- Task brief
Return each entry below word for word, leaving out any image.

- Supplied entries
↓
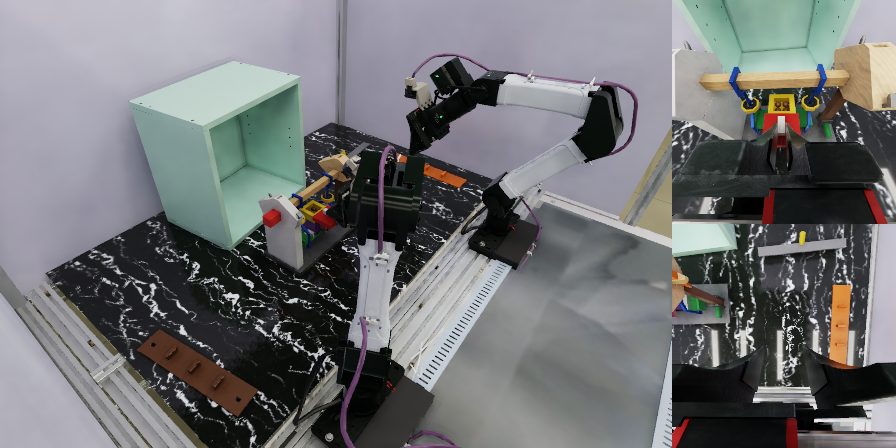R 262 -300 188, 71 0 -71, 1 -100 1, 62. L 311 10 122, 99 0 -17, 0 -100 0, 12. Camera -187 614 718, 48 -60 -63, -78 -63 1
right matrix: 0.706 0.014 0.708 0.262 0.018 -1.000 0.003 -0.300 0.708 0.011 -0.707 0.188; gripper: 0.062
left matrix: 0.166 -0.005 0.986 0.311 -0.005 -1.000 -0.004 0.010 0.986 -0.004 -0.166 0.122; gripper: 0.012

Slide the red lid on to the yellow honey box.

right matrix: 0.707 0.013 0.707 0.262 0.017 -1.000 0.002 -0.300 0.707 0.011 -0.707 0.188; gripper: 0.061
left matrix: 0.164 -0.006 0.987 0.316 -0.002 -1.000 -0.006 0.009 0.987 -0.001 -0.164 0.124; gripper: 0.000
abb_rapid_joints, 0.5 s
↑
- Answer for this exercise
R 262 -300 188, 71 0 -71, 1 -100 1, 62. L 311 10 122, 99 0 -17, 0 -100 0, 12. Camera -187 614 718, 48 -60 -63, -78 -63 1
right matrix: 0.706 0.014 0.708 0.262 0.018 -1.000 0.003 -0.300 0.708 0.011 -0.707 0.188; gripper: 0.062
left matrix: 0.166 -0.005 0.986 0.311 -0.005 -1.000 -0.004 0.010 0.986 -0.004 -0.166 0.122; gripper: 0.012

Slide the red lid on to the yellow honey box.

right matrix: 0.707 0.013 0.707 0.262 0.017 -1.000 0.002 -0.300 0.707 0.011 -0.707 0.188; gripper: 0.061
left matrix: 0.164 -0.006 0.987 0.316 -0.002 -1.000 -0.006 0.009 0.987 -0.001 -0.164 0.124; gripper: 0.000
abb_rapid_joints, 0.5 s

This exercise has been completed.